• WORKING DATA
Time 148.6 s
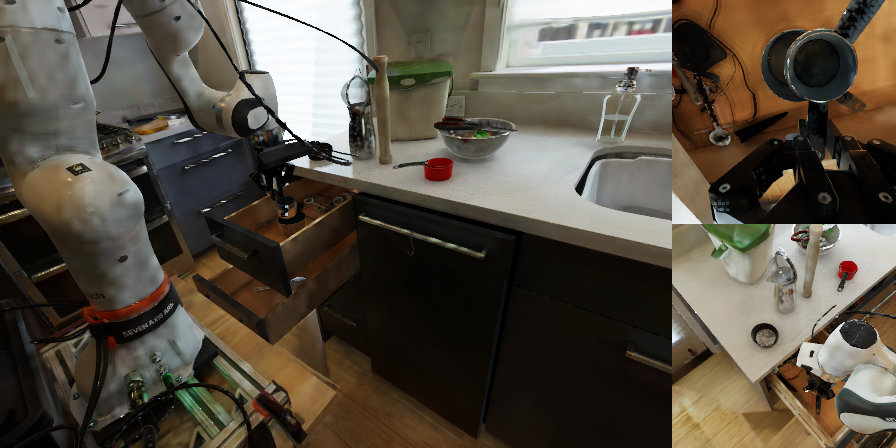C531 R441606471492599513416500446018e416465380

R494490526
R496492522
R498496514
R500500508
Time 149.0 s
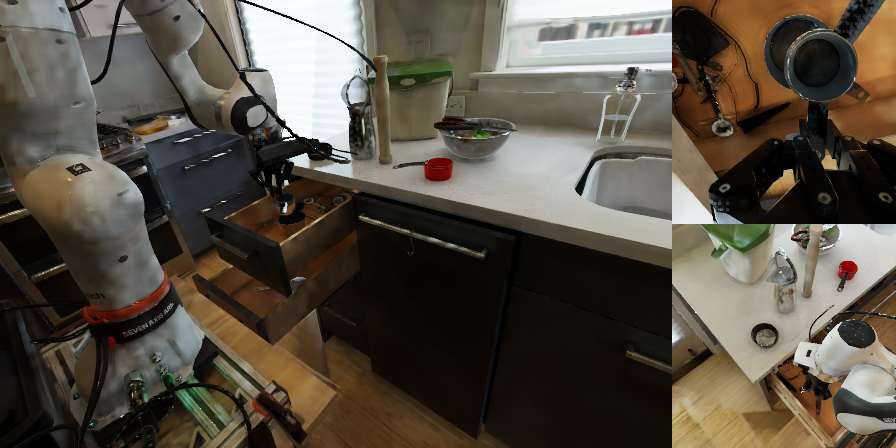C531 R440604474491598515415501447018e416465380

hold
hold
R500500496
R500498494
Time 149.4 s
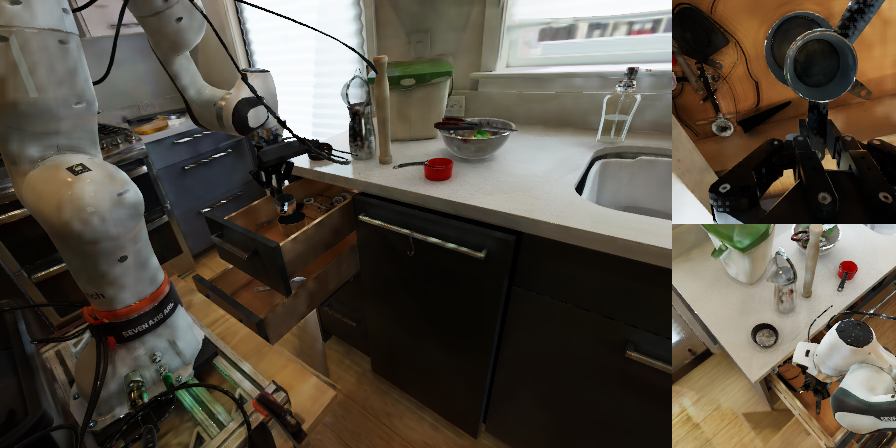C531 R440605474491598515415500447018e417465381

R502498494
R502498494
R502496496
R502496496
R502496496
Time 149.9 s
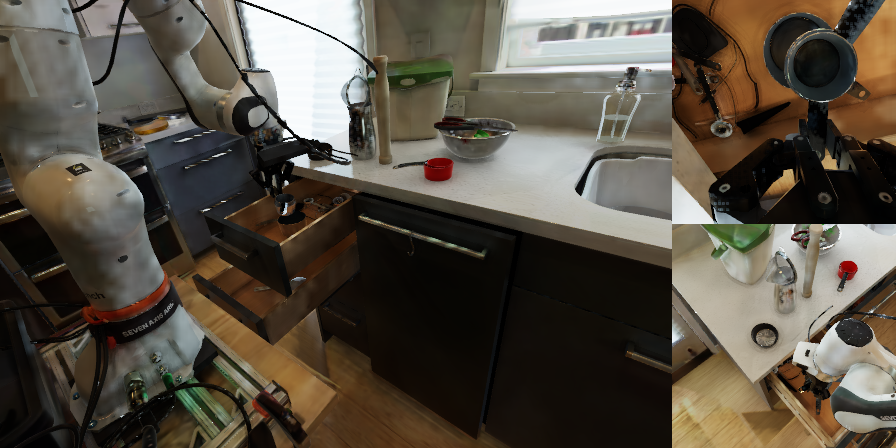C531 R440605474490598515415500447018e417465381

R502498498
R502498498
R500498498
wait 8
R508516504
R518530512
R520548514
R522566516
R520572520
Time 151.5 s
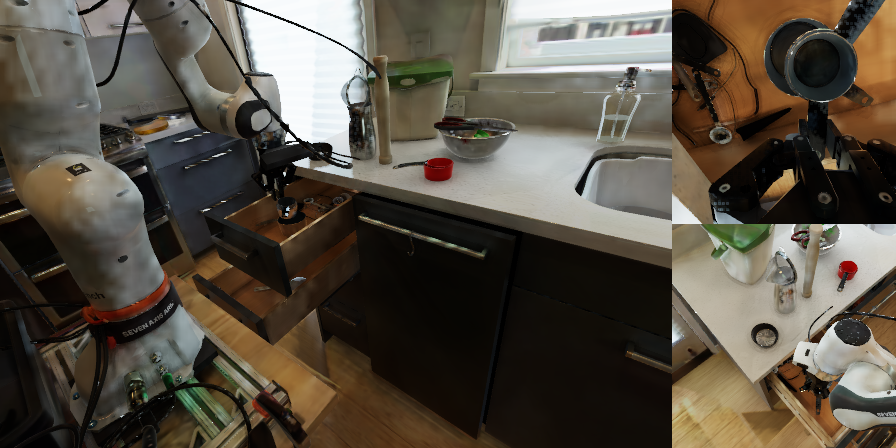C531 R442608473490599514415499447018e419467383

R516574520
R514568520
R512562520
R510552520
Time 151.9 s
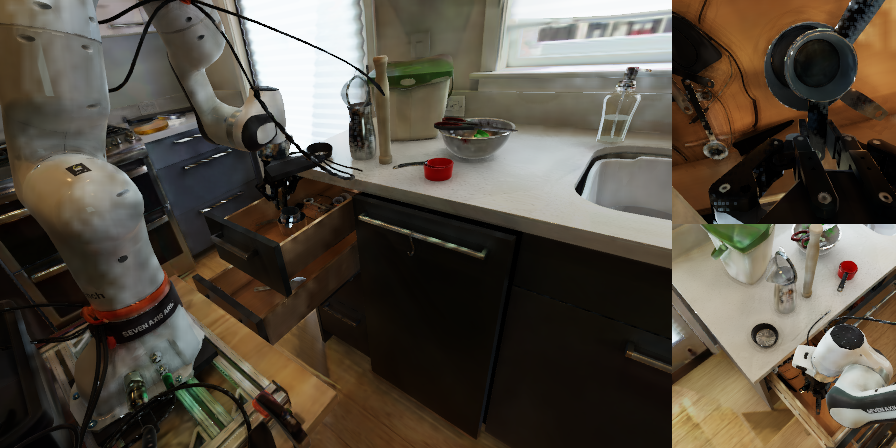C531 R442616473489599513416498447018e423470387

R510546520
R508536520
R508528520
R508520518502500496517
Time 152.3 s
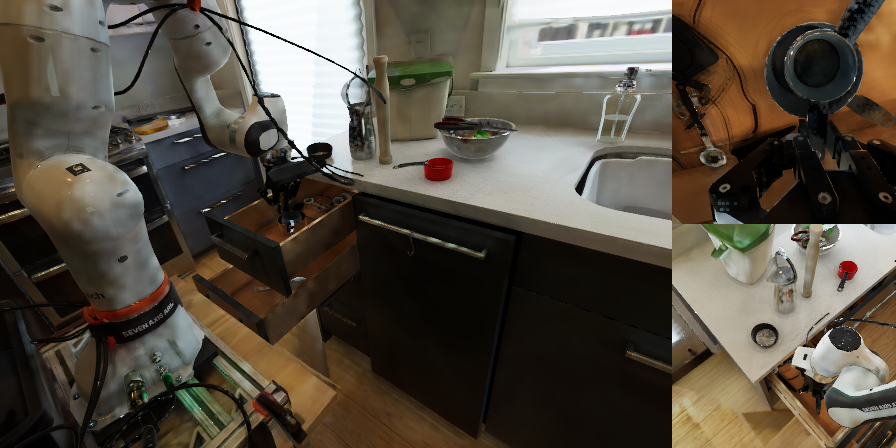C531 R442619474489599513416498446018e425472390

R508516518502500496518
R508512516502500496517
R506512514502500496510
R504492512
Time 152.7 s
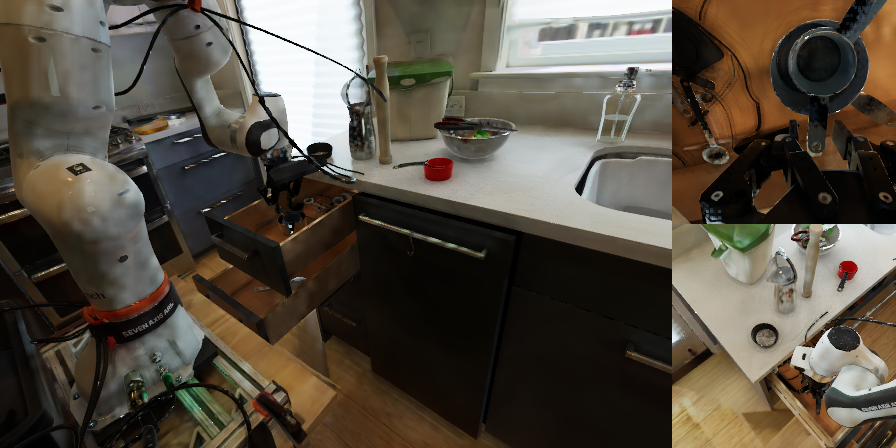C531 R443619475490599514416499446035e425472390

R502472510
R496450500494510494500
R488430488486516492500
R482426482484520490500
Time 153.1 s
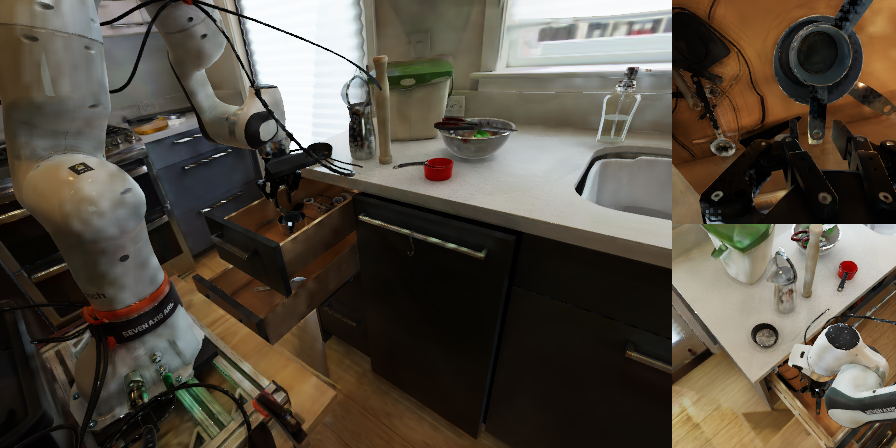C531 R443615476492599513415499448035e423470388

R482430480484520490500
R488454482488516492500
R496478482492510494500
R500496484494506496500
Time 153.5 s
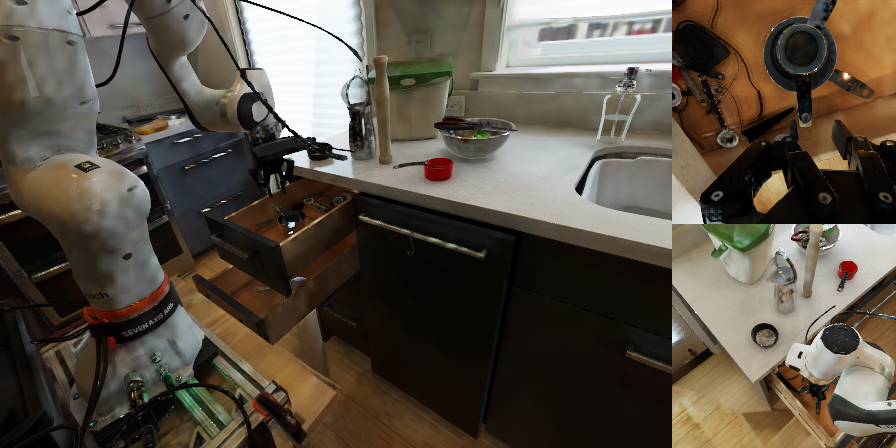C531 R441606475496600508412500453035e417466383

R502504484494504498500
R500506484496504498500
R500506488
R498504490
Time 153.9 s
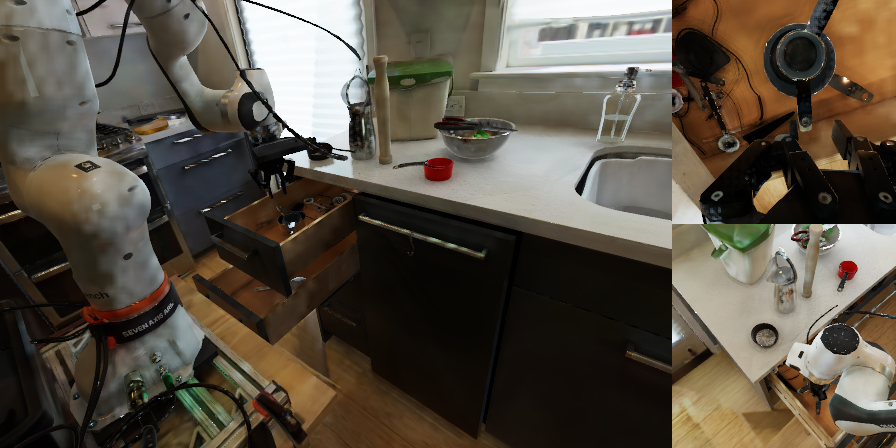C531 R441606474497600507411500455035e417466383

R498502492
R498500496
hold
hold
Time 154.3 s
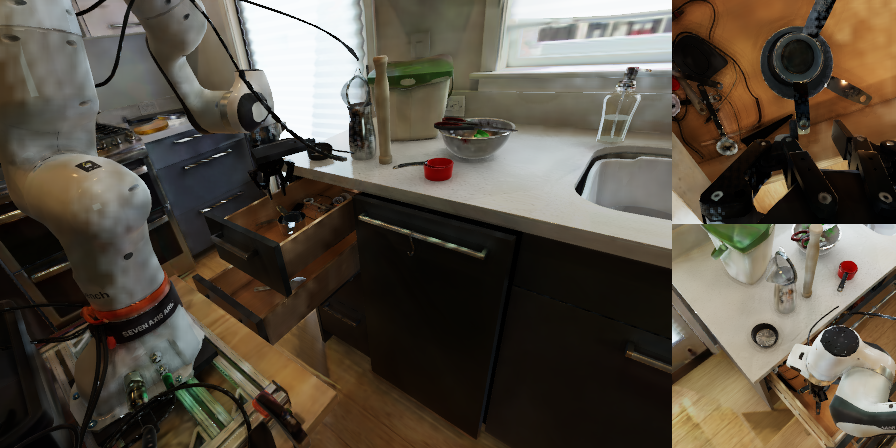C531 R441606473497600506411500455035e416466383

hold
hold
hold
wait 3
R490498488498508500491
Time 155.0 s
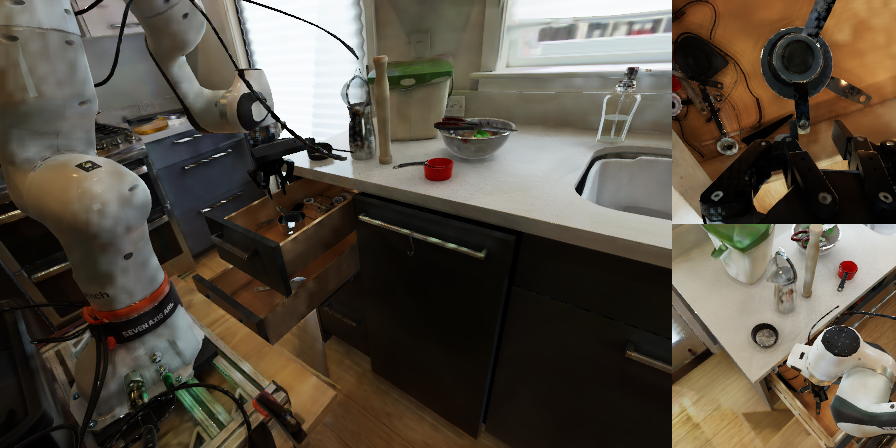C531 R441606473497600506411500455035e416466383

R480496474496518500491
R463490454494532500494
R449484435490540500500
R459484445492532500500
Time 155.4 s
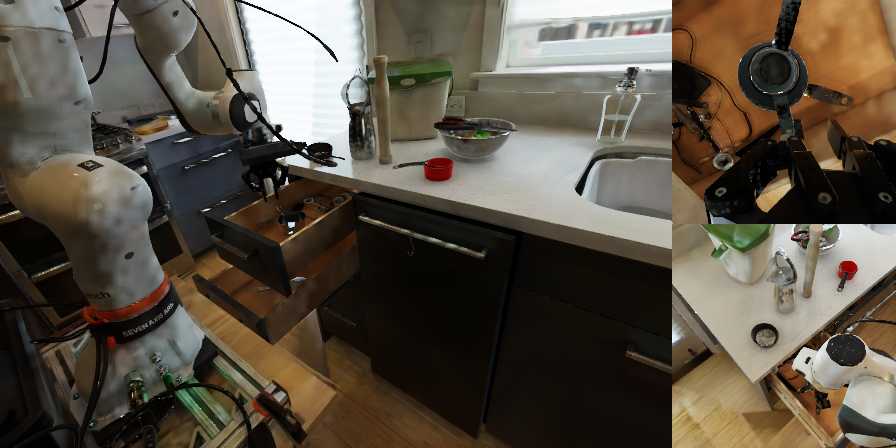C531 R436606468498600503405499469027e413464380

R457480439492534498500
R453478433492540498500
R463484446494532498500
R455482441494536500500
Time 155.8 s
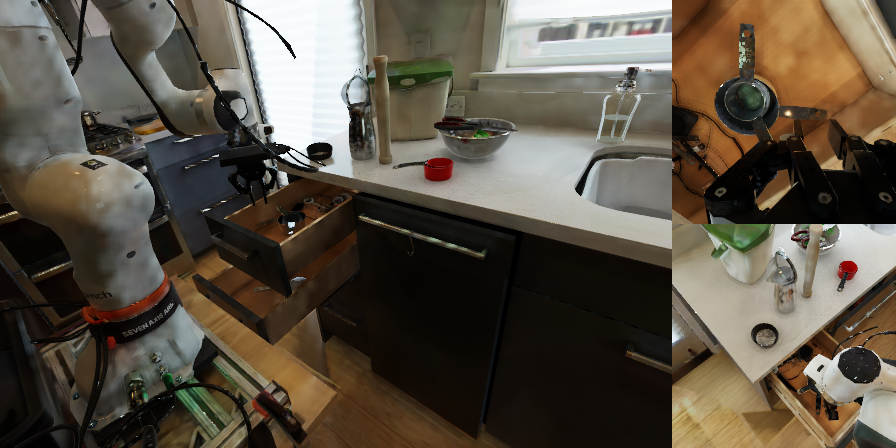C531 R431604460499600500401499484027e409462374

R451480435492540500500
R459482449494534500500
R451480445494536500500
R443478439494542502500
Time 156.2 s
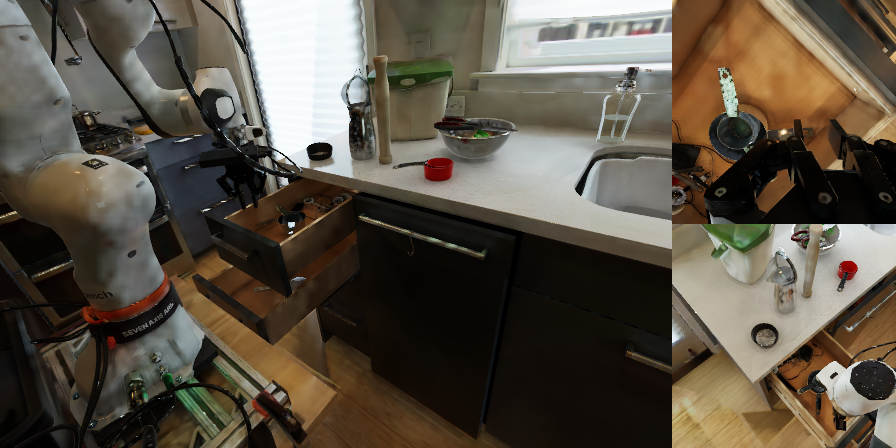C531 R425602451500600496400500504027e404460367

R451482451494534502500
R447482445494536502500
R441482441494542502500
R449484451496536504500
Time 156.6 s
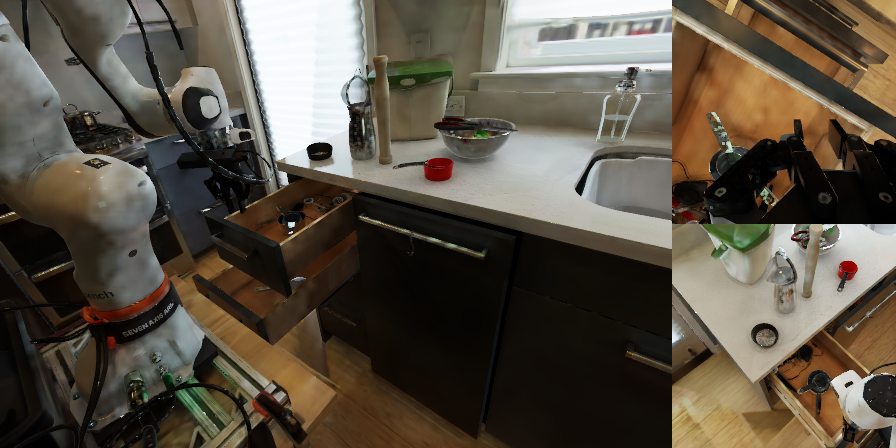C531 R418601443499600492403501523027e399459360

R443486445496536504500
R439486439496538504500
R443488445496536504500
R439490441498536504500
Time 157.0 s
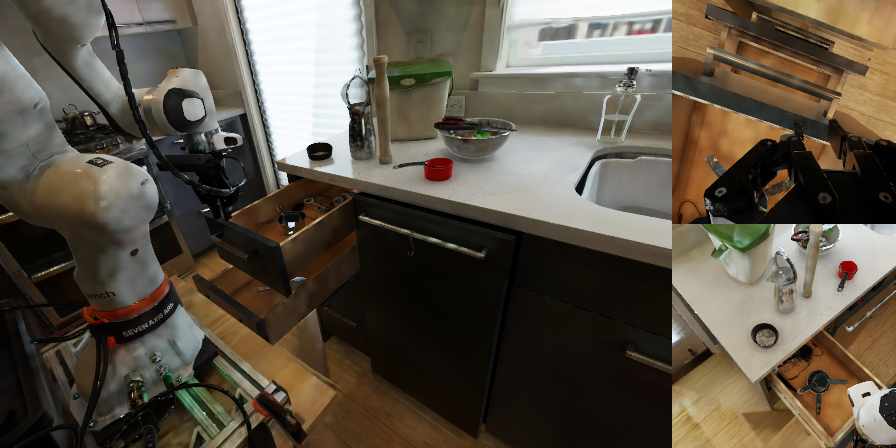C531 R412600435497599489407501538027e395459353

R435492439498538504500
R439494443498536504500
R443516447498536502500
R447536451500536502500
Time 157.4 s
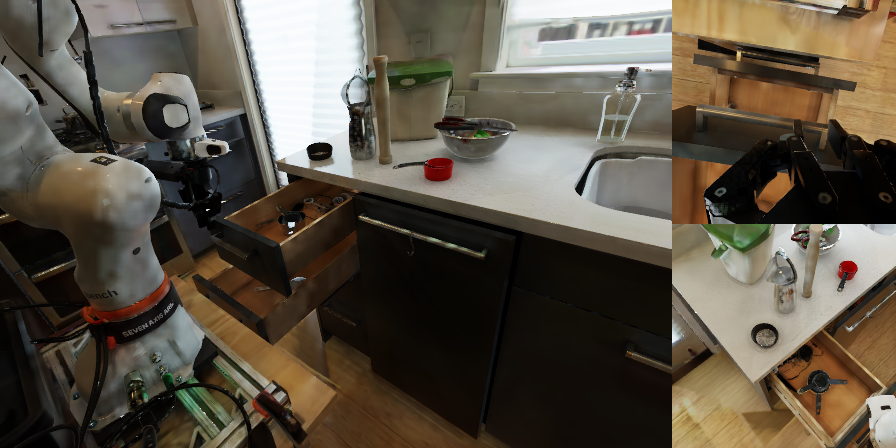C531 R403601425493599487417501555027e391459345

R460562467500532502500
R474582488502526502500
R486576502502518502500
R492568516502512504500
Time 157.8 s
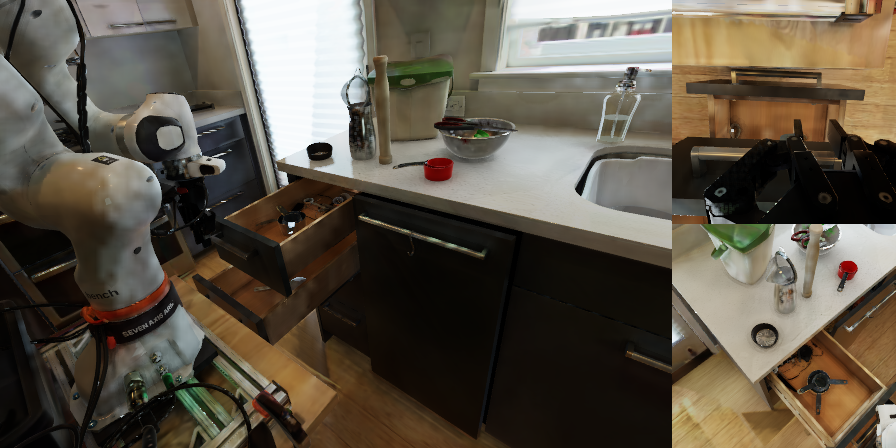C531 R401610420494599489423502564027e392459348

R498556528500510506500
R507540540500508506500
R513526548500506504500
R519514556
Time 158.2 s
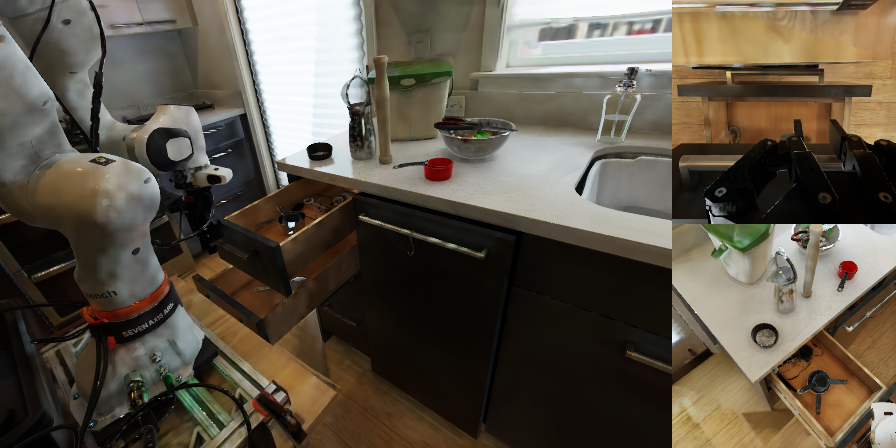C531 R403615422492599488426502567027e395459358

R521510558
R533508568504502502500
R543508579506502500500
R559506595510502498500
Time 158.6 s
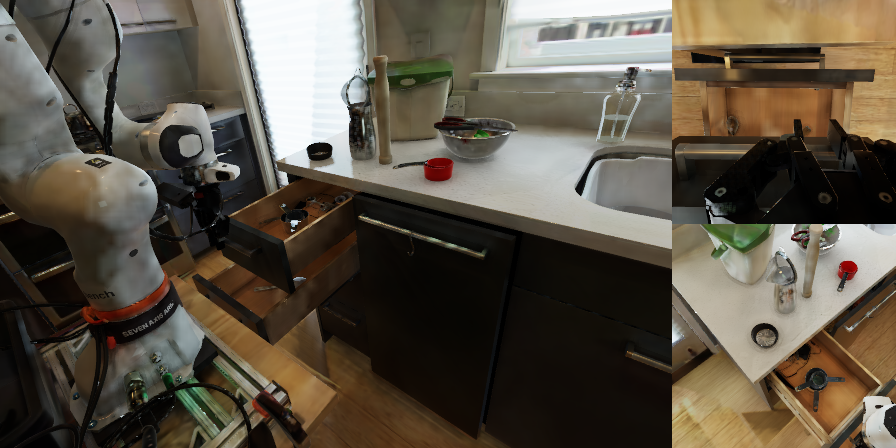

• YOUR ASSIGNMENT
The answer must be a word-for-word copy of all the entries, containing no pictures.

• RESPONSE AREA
Time 148.6 s
C531 R441606471492599513416500446018e416465380

R494490526
R496492522
R498496514
R500500508
Time 149.0 s
C531 R440604474491598515415501447018e416465380

hold
hold
R500500496
R500498494
Time 149.4 s
C531 R440605474491598515415500447018e417465381

R502498494
R502498494
R502496496
R502496496
R502496496
Time 149.9 s
C531 R440605474490598515415500447018e417465381

R502498498
R502498498
R500498498
wait 8
R508516504
R518530512
R520548514
R522566516
R520572520
Time 151.5 s
C531 R442608473490599514415499447018e419467383

R516574520
R514568520
R512562520
R510552520
Time 151.9 s
C531 R442616473489599513416498447018e423470387

R510546520
R508536520
R508528520
R508520518502500496517
Time 152.3 s
C531 R442619474489599513416498446018e425472390

R508516518502500496518
R508512516502500496517
R506512514502500496510
R504492512
Time 152.7 s
C531 R443619475490599514416499446035e425472390

R502472510
R496450500494510494500
R488430488486516492500
R482426482484520490500
Time 153.1 s
C531 R443615476492599513415499448035e423470388

R482430480484520490500
R488454482488516492500
R496478482492510494500
R500496484494506496500
Time 153.5 s
C531 R441606475496600508412500453035e417466383

R502504484494504498500
R500506484496504498500
R500506488
R498504490
Time 153.9 s
C531 R441606474497600507411500455035e417466383

R498502492
R498500496
hold
hold
Time 154.3 s
C531 R441606473497600506411500455035e416466383

hold
hold
hold
wait 3
R490498488498508500491
Time 155.0 s
C531 R441606473497600506411500455035e416466383

R480496474496518500491
R463490454494532500494
R449484435490540500500
R459484445492532500500
Time 155.4 s
C531 R436606468498600503405499469027e413464380

R457480439492534498500
R453478433492540498500
R463484446494532498500
R455482441494536500500
Time 155.8 s
C531 R431604460499600500401499484027e409462374

R451480435492540500500
R459482449494534500500
R451480445494536500500
R443478439494542502500
Time 156.2 s
C531 R425602451500600496400500504027e404460367

R451482451494534502500
R447482445494536502500
R441482441494542502500
R449484451496536504500
Time 156.6 s
C531 R418601443499600492403501523027e399459360

R443486445496536504500
R439486439496538504500
R443488445496536504500
R439490441498536504500
Time 157.0 s
C531 R412600435497599489407501538027e395459353

R435492439498538504500
R439494443498536504500
R443516447498536502500
R447536451500536502500
Time 157.4 s
C531 R403601425493599487417501555027e391459345

R460562467500532502500
R474582488502526502500
R486576502502518502500
R492568516502512504500
Time 157.8 s
C531 R401610420494599489423502564027e392459348

R498556528500510506500
R507540540500508506500
R513526548500506504500
R519514556
Time 158.2 s
C531 R403615422492599488426502567027e395459358

R521510558
R533508568504502502500
R543508579506502500500
R559506595510502498500
Time 158.6 s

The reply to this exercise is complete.